When it comes to property taxes, Texas homeowners pay some of the highest residential property taxes in the country, the research group Attom Data Solutions said last week.
According to economist Daren Blomquist, only New Jersey, Illinois, and Vermont posted higher effective property tax rates last year than then 2.15 percent Texans paid.
The company’s analysis showed nationwide that property taxes levied on single-family homes totaled $293.4 billion, up 6 percent rom $277.7 billion in 2016, for an effective average tax rate of 1.17 percent.
Dallas County residents paid an effective tax rate of 2.23 percent last year, while Tarrant County and Collin County paid 2.17 percent and 1.96 percent, respectively.
Collin County residents paid an average of $7,365 in taxes, while Tarrant and Dallas County residents paid $5,180 and $6,117.
But those higher tax rates haven’t necessarily turned people off from moving to Texas. Blomquist told Marketwatch that among the counties seeing the biggest percentage of in-migration in 2017, all are in Texas, Florida, Georgia, or the Carolinas. This means that the higher property taxes are offset by the fact that Texas has no personal income tax.
That’s not to say that the higher tax rates aren’t impacting Texans. Last week, the Texas Commission on Public School Finance met in Austin to hold a hearing about property taxes, and heard testimony from a variety of taxpayers, all of whom spoke about the impact higher taxes — and the recapture that many school districts face — has on homeowners and small business owners.
The Texas Comptroller’s office told the committee that state revenues are currently running ahead of estimates for 2018, but that didn’t necessarily mean there would be more money in the general fund coffers.
As the committee wrestles with ways to improve public school finance, consultant and former chief revenue estimator James Le Bas told the group that efforts to moderate property tax increases would be difficult.
“History would suggest that periodic successes are feasible, but that a lasting solution that is satisfactory to all may be hard to come up with,” he said.
One such solution bandied about is an increase in sales tax. The Center for Public Policy Priorities released a brief last week that warned that replacing property taxes with higher sales taxes was an iffy proposition at best.

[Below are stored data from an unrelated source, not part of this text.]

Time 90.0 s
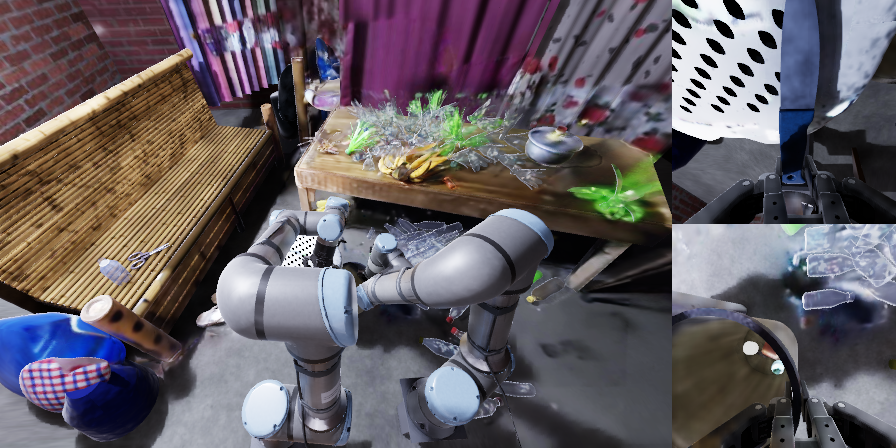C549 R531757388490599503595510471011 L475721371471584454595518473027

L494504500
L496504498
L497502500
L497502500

“A risky scheme like raising the sales tax rate could give Texas the highest rate in the country and hurt the Texas economy,” the brief read. “Relying even more on sales taxes would make public services more vulnerable to economic fluctuations and shift the responsibility for funding these services onto the Texas families least able to afford it.”

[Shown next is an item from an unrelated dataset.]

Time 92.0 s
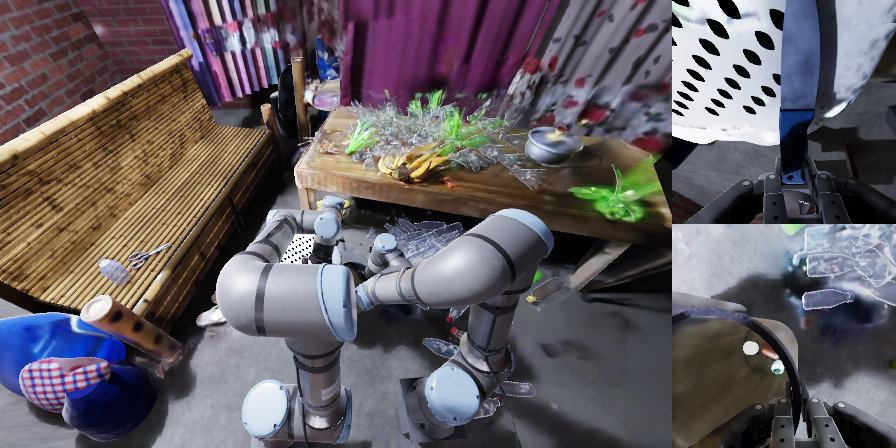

“During the 2016-17 school year, the school maintenance and operations (M&O) property tax raised $23.7 billion, and the state sales tax of 6.25 cents brought in $28.9 billion,” the CPPP said. “Therefore replacing school M&O property taxes would require an increase in the state sales tax of more than five cents.”
Doing so, the group explained, “ would gut the ability of local communities to decide how much to invest in their children.”
“Because there would no longer be a local tax rate set by the local school board, with approval of local voters through an election, all funding would be decided at the state level,” the brief continued.
“Instead, lawmakers should guarantee that everyone is paying their fair share of supporting our public services by ensuring that all property – especially commercial and industrial property – is on the tax rolls for its full market value,” the brief stated.
The commission is working on a deadline – its report to the governor and the Texas legislature with recommendations on how to improve school finance is due at the end of this year.